Everything big enough to be known by Joe average hobbyist is built by a corporation.

Let's see the community in action taking the lead when Mozilla drops the ball.




Not sure what you're implying. Mozilla stopped developing Thunderbird since 2012. I would also be curios in what corporation (singular) is developing Linux.


I'm implying that "open source-ness" is not necessarily _the_ ingredient that will save a massive abandoned project. You need also 'drive' - and good hackers are put of by massive corporate projects. They have better things to do than clean up corporate mess.


Open source, mostly defined by the right to fork, is a prerequisite for the survival of abandoned projects. You can say that abandoned open-source projects don't necessarily survive, but for proprietary projects abandonment is a guaranteed death sentence.

I've also started to resent the word "hacker", because it sounds as some kind of social class made up of special snowflakes. If the project has value and users, then interested programmers will find a way to keep the project going and there are hundreds of projects in the Linux ecosystem that survive because of volunteers or companies scratching an itch. If there isn't interest, then surely the project might as well die. But that's a tautology.


What features are you missing from Thunderbird?


I use TB daily - I did not ask a for a feature that did not find. But for several years it has been neglected. And the "open source community" did not step up to the plate and fix the problem.

I argue that there is no such a community that will save TB after Mozilla drops it.

Edit: Yes, the "search mail" feature that wasn't


> "I argue that there is no such a community that will save TB after Mozilla drops it."
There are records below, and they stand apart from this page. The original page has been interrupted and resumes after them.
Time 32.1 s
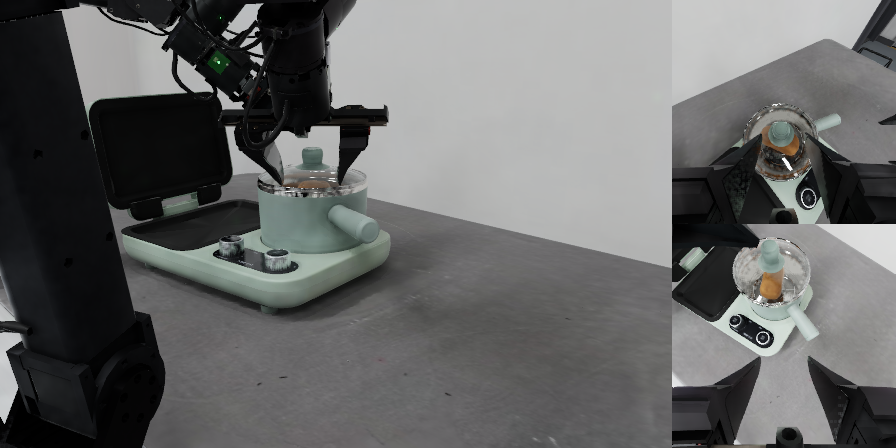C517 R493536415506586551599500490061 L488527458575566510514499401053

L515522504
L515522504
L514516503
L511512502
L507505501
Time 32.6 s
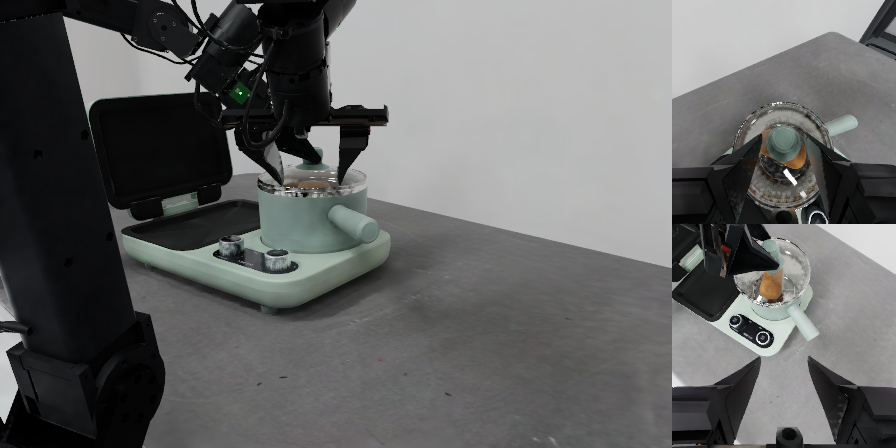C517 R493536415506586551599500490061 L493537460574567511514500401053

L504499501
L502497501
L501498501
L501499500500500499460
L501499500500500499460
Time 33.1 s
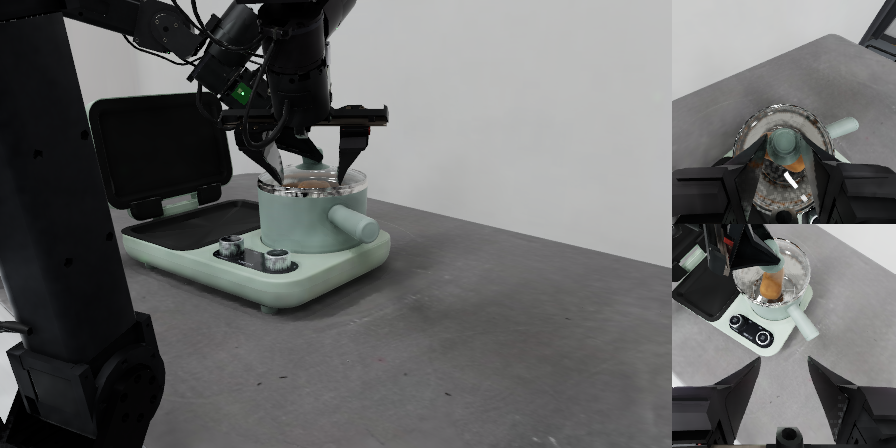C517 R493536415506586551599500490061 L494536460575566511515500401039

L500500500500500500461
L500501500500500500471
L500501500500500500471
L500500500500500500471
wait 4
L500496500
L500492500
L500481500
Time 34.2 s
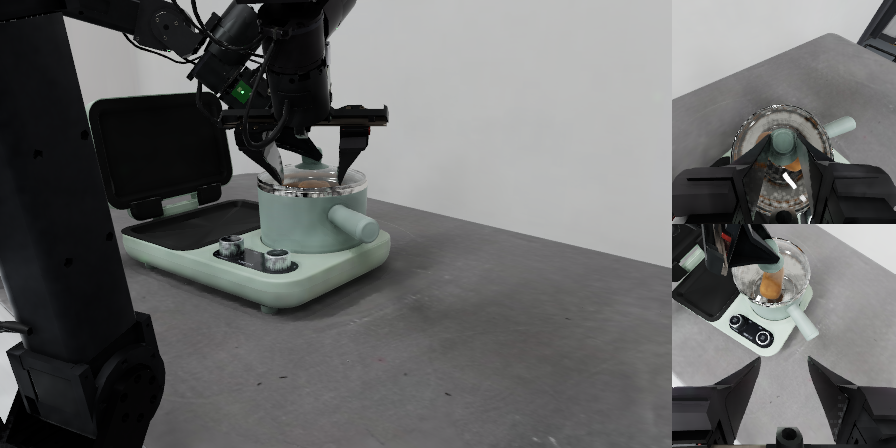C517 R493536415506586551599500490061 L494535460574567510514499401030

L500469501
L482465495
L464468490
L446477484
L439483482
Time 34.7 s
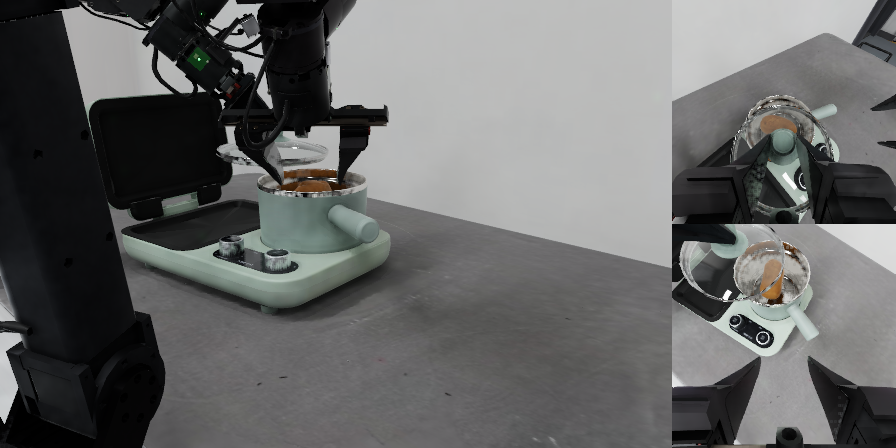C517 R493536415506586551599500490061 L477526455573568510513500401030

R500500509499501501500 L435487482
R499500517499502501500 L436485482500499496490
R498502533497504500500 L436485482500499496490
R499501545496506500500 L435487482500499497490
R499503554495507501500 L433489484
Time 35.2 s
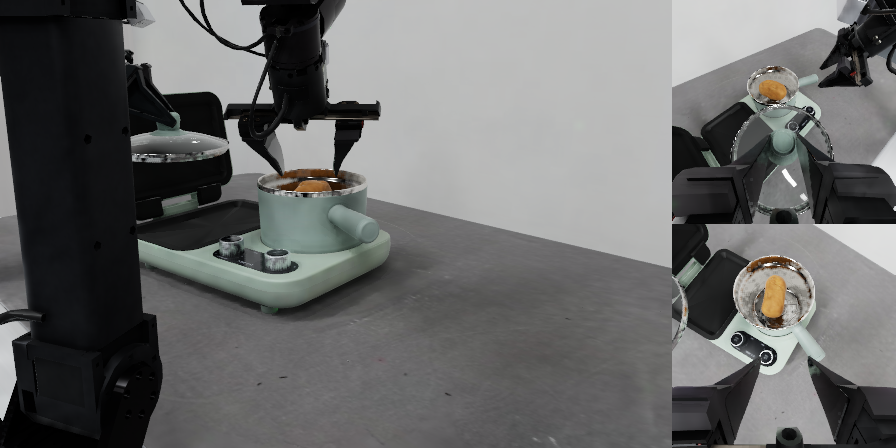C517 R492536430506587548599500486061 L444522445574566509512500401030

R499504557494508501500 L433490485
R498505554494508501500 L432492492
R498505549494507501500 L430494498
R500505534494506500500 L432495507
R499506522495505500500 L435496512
Yes, I realise that was your point, but my point is what work is required? If there's no work required, then there's no need for the community to save it.

It's an email client. So long as it sends and receives email, and can be compiled for the latest OS versions, what work is needed?


Security updates, for one.


The ability to show all events for the current day in the Today Pane. It only shows events at or past the current time. I've looked everywhere for an option.


Usable encryption.


Not becoming horribly slow when mailboxes get large?

Better and faster search?

(Both are issues with needing to compact the mailboxes by hand.)